Re: AppArmor FAQ

From: Joshua Brindle
Date: Tue Apr 24 2007 - 21:04:15 EST

Crispin Cowan wrote:
David Wagner wrote:
James Morris wrote:
[...] you can change the behavior of the application and then bypass policy entirely by utilizing any mechanism other than direct filesystem access: IPC, shared memory, Unix domain sockets, local IP networking, remote networking etc.
Just look at their code and their own description of AppArmor.
My gosh, you're right. What the heck?
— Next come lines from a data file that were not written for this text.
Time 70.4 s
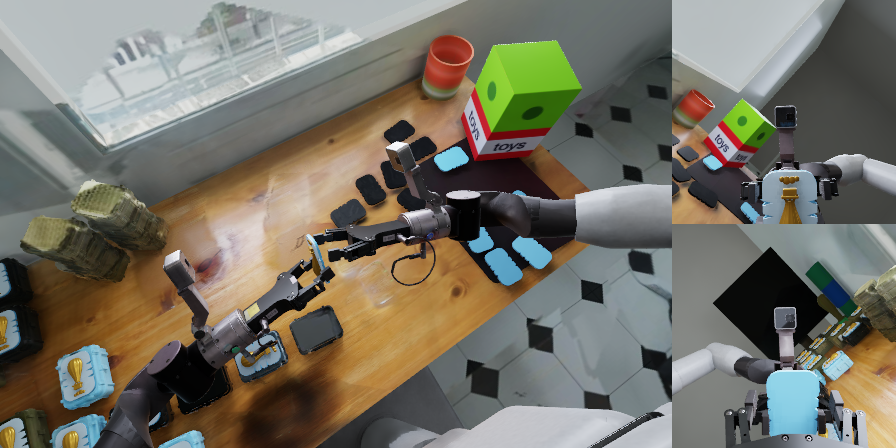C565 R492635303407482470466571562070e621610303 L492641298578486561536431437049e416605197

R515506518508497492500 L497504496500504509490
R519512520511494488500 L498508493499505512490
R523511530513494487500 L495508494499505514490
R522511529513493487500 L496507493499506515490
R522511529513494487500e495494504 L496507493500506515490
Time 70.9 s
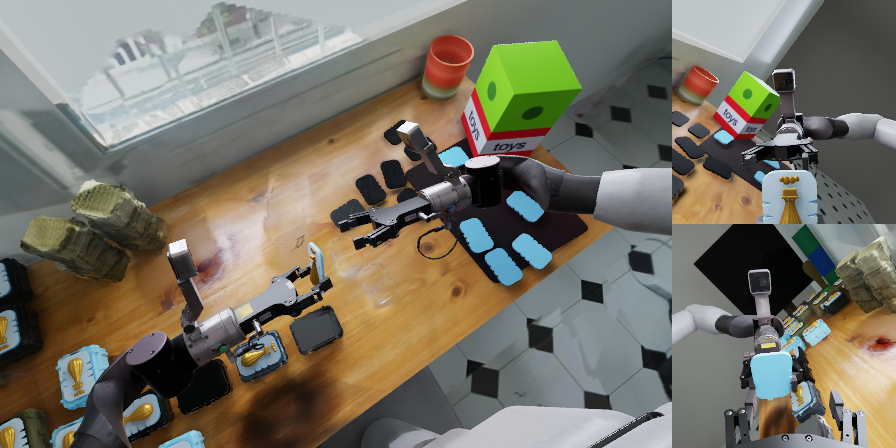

With all due respect to the
developers of AppArmor, I can't help thinking that that's pretty lame.
I think this raises substantial questions about the value of AppArmor.
What is the point of having a jail if it leaves gaping holes that
malicious code could use to escape?

And why isn't this documented clearly, with the implications fully

I would like to hear the AppArmor developers defend this design decision.
It was a simplicity trade off at the time, when AppArmor was mostly
aimed at servers, and there was no HAL or DBUS. Now it is definitely a
limitation that we are addressing. We are working on a mediation system
for what kind of IPC a confined process can do

Also, things like:

share_mem /usr/bin/firefox r, # /bin/foo can share memory with /usr/bin/firefox for read only

clearly show that you aren't using native abstractions for IPC. The native abstraction for shared memory would be the key used when creating the shared memory segment. The same goes for message queues which are noticeably missing from the "simplified" IPC model.

This, of course, begs the question of whether you are using native abstractions for profiles at all, processes have nothing to do with the binary they started from after they've been started. The binary on disk could be something entirely different than the process from which it ran.